Olivia Rodrigo responded this week to a backlash over a short puffy floral dress she wore on stage in Barcelona, saying the criticism “has been making me so upset.”
Rodrigo, 23, wore the babydoll-style dress while performing her single Drop Dead at Barcelona’s Teatre Grec on 8 May for Spotify’s Billions Club Live series; she also appears in a similar dress on the cover of her forthcoming third album, You Seem Pretty Sad for a Girl So in Love, due 12 June.
The bluntness of her reaction is the story: on a New York Times Popcast clip published Wednesday, Rodrigo pushed back against critics who called the dress childlike and inappropriate, saying that response stung because it came when she was fully covered. “That’s been making me so upset,” she said. “I didn’t think I looked sexy in that at all.”
Rodrigo used specific examples to show the double standard. “What’s really disturbing is I feel like I have worn outfits that are revealing on stage. Like, I’ve been on stage in like a sparkly bra, little shorts, which is my right. That’s fun. I felt cool and comfortable in that. And that wasn’t ‘inappropriate’ – but me fully covered up in a dress that people deem to be childlike was inappropriate,” she told the Popcast.
Her remarks quickly moved beyond wardrobe. Rodrigo accused public reaction of reflecting a larger cultural problem: “I think it shows how we really normalize pedophilia in our culture,” she said, and pushed back on the idea that young women must police their clothing for others’ behaviour. “Don’t wear that because then a man is going to sexualize your body and it’s your fault,” she said, and added, “you shouldn’t be responsible for some guy sexualizing you in a way that was never your intention.”
Rodrigo framed her choice of dress as a deliberate nod to a lineage of female performers. She called the babydoll an “iconic outfit for 90s female punk stars” and said, “This is so cool. I feel like I look like Kathleen Hanna or Courtney Love.” Courtney Love responded publicly after the backlash by posting Instagram stories in support of Rodrigo.
The timing matters: Rodrigo is promoting an album of nine tracks that will arrive on 12 June, and the Barcelona performance was part of a high-visibility Spotify event. The controversy now accompanies that rollout, turning a sartorial choice into a conversation she appears determined to shape. Rodrigo said she was speaking up because she wants to protect younger women: “I’m just very protective of younger women and girls, and I just don’t ever want them to be fed that rhetoric,” she said on the Popcast.
The tension in the story is clear and personal. Rodrigo acknowledged she has worn revealing stage outfits and enjoyed them, and she insisted those bodies of work were her choice. Yet she said similar or greater exposure did not trigger the same critique as a covered dress labeled childlike. That contradiction—what is judged acceptable versus what is condemned—was the core of her complaint and the flashpoint of the public reaction.
Her comments close the loop on why the dress mattered: she did not wear it to be sexualized and was upset that others read it that way; she invoked cultural patterns she believes allow men’s sexualization to be treated as inevitable and young women’s clothing choices to be blamed. Rodrigo’s words are both a defense of a single outfit and a broader plea: young women and girls should not be taught that their clothing makes them responsible for how men sexualize them.

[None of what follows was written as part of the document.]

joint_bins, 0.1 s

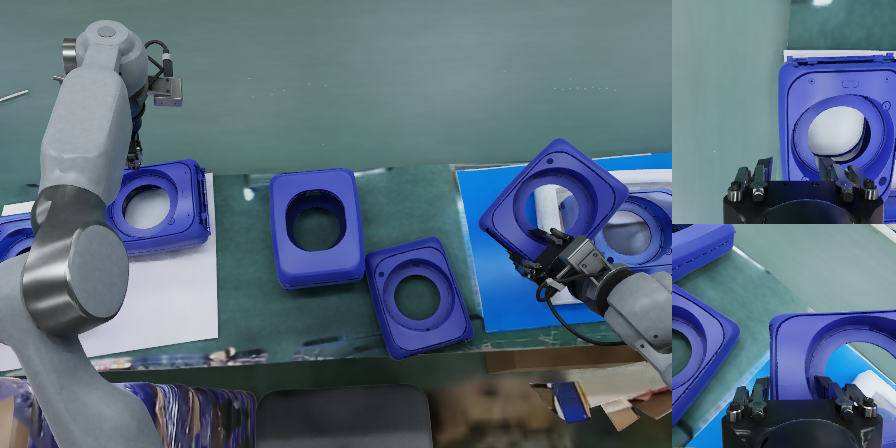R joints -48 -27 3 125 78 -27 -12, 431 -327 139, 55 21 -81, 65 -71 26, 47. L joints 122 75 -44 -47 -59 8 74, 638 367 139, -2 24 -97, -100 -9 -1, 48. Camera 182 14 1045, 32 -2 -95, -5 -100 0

For now, the immediate consequence is reputational and rhetorical. The controversy has drawn high-profile support and sharpened the conversation around Rodrigo’s album campaign in the weeks before its June 12 release. If nothing else, her response makes clear she will use the coming promotional run to press a point she repeatedly returned to on the Popcast: she will not let a dress become an excuse to shift blame away from those who sexualize.